Remove occurrence of a text on other rows if it appeared more than 3 times already

I_T · September 15, 2024, 3:54pm

Hi, I’m really confused on how loops work here or if I even need a loop to get the output I need.

I have a column that has delimited values of IDs, sample:
row IDs
1 one1;two2;three3;four4;five5
2 one1;three3;four4;five5;six6
3 one1;seven7;four4;eight8;nine9
4 one1;two2;three3;nine9
5 one1;two2;four4;ten10

I want my output to be:
row IDs
1 one1;two2;three3;four4;five5
2 one1;three3;four4;five5;six6
3 one1;seven7;four4;eight8;nine9
4 two2;three3;nine9 --------------------------> removed one1
5 two2;ten10 --------------------------> removed one1 & four4

My goal is to have only 3 at max occurrences of an ID for all of the rows of the data table.

Help me please!

#loops #ruleengine

JPollet · September 16, 2024, 2:56pm

Hi @I_T and welcome !
Here is a very crude workflow (maybe someone would provide a more elegant solution).
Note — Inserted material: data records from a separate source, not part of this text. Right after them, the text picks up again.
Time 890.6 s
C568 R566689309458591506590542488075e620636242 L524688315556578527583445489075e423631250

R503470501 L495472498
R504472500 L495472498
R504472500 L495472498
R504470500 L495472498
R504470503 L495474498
The main idea is to convert IDs in list and use exclusive-or between initial list and the IDs to be remove at the right place.
Hope that could be usefull !

data_cleaning_v0.knwf (44,6 Ko)

Best,
Joel

JPollet · September 16, 2024, 3:23pm

Oups…
A much more direct proposal !
See second branch of the workflow.

Rank node does all the job.

data_cleaning_v1.knwf (60,9 Ko)

Joel

I_T · September 17, 2024, 7:14am

Thanks Joel! I’ll try this approach.